Ideology itself, that supposedly demonic drive responsible for the great (and unforgivably violent) mass movements in the modern world, has always been with us. It only took its present form - as a self-relating structure of ideas - in the modern era when a greater emphasis was placed on individual thought and rationality, and our energy and attention was focused on the products of these things. 


Christianity for example had ideological structures growing out of its early mystical experiences far into the past, only they weren't necessarily experienced as such. We can call it ideology today because of the emergence of ideology in the consciousness as an efficacious force, as it fully develops in force, and we project backwards within the fully developed environment of this thought and language. It is the tool of thought that we currently have most refined, and any sort of re-emergent spirituality may re-emerge within this milieu, while it also may re-emerge in various bare experiences as well. 


So we have a classic developmental process in reverse: where an ideology once crystallized out of a connected set of practices and experiences, ideology can now direct some sort of spiritual inquiry.

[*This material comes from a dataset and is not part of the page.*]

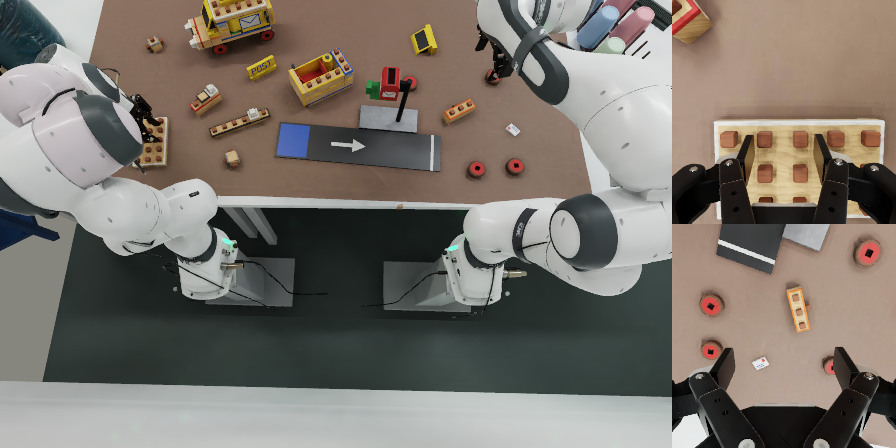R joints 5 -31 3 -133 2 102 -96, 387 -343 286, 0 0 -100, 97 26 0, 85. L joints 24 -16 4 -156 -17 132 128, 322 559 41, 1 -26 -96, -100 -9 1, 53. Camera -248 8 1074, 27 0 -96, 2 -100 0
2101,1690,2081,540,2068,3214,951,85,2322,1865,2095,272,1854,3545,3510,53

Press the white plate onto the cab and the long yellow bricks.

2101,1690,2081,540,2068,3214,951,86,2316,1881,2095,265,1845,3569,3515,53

Today in a hyperstimulated world of symbols, it is sometimes difficult to listen to higher spiritual bodies, though they certainly do leak out appearances in many ways, say through visions, hallucinations, dreams, etc. 


Out of an ideology and its practices, these leaks in communication can be further developed, perhaps into floods, and new spiritual experiences may be had, which could very well obliterate the housing ideology itself. 


It is the fundamental instability of this age that demands a spiritual readiness for change and even obliteration. As a living thing, one may build houses - whether physical or psychic - while still expecting them to be eventually swept away. The life on a flood plain generates in anticipation of flood. And the alpine flower on the slope of the mountain fully blooms even in the face of avalanche. 


One must become what one is, but that becoming has now taken on the nature of the passing away. What one is necessarily includes what one will become: in this case, it may be something radically different, or something in a state of disintegration - sooner rather than later.